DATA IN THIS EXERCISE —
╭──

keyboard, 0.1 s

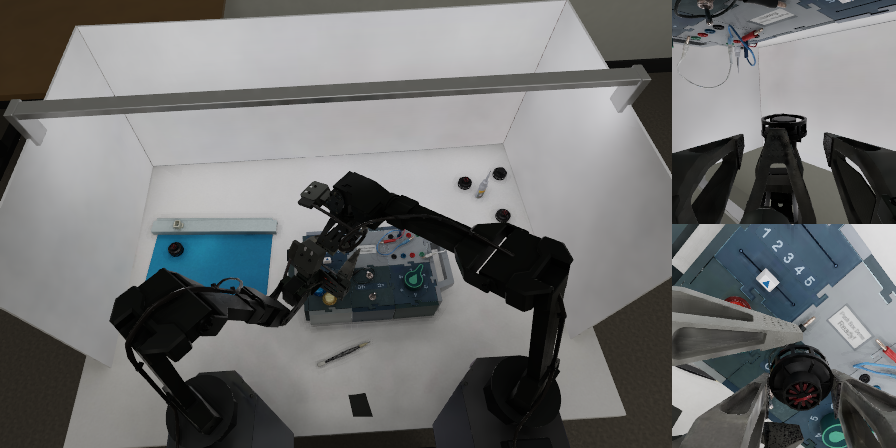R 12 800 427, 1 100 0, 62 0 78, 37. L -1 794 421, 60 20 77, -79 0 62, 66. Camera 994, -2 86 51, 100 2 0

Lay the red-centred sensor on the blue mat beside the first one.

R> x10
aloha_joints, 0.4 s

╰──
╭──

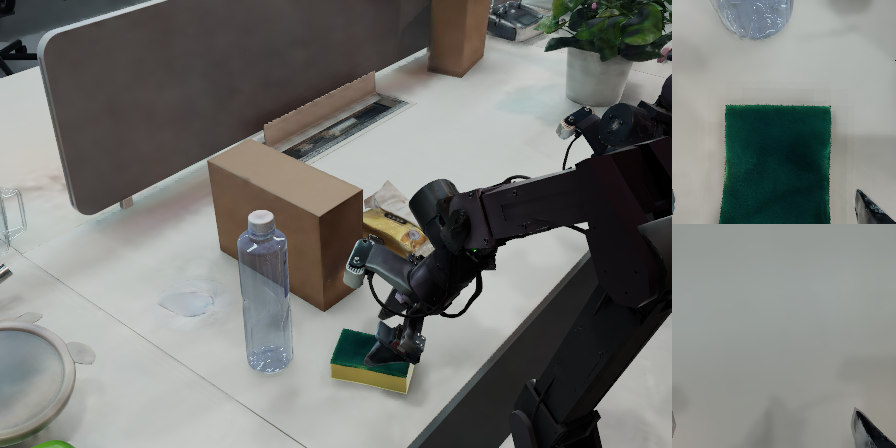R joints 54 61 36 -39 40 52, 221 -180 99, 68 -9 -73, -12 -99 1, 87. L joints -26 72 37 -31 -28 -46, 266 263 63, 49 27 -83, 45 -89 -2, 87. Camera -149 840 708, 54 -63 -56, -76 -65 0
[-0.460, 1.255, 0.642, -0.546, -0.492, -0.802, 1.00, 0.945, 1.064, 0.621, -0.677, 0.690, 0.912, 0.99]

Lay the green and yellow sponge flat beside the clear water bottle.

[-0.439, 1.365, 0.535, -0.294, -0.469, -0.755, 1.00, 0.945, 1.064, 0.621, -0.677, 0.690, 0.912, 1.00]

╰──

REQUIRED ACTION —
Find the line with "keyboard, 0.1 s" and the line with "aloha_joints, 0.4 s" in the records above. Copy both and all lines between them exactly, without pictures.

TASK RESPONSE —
keyboard, 0.1 s

R 12 800 427, 1 100 0, 62 0 78, 37. L -1 794 421, 60 20 77, -79 0 62, 66. Camera 994, -2 86 51, 100 2 0

Lay the red-centred sensor on the blue mat beside the first one.

R> x10
aloha_joints, 0.4 s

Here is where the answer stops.